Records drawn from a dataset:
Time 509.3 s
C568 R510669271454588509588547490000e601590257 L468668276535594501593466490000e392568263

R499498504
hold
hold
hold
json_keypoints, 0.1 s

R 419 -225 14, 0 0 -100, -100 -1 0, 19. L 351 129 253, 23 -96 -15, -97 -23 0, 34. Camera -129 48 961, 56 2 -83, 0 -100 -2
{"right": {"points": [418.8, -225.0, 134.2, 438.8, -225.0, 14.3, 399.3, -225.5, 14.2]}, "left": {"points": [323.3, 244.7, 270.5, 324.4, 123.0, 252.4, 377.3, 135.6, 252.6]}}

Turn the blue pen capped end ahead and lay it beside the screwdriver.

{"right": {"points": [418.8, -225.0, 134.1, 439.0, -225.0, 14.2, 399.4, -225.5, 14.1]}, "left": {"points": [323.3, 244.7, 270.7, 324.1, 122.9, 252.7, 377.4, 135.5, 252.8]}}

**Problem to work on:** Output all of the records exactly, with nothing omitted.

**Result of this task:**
Time 509.3 s
C568 R510669271454588509588547490000e601590257 L468668276535594501593466490000e392568263

R499498504
hold
hold
hold
json_keypoints, 0.1 s

R 419 -225 14, 0 0 -100, -100 -1 0, 19. L 351 129 253, 23 -96 -15, -97 -23 0, 34. Camera -129 48 961, 56 2 -83, 0 -100 -2
{"right": {"points": [418.8, -225.0, 134.2, 438.8, -225.0, 14.3, 399.3, -225.5, 14.2]}, "left": {"points": [323.3, 244.7, 270.5, 324.4, 123.0, 252.4, 377.3, 135.6, 252.6]}}

Turn the blue pen capped end ahead and lay it beside the screwdriver.

{"right": {"points": [418.8, -225.0, 134.1, 439.0, -225.0, 14.2, 399.4, -225.5, 14.1]}, "left": {"points": [323.3, 244.7, 270.7, 324.1, 122.9, 252.7, 377.4, 135.5, 252.8]}}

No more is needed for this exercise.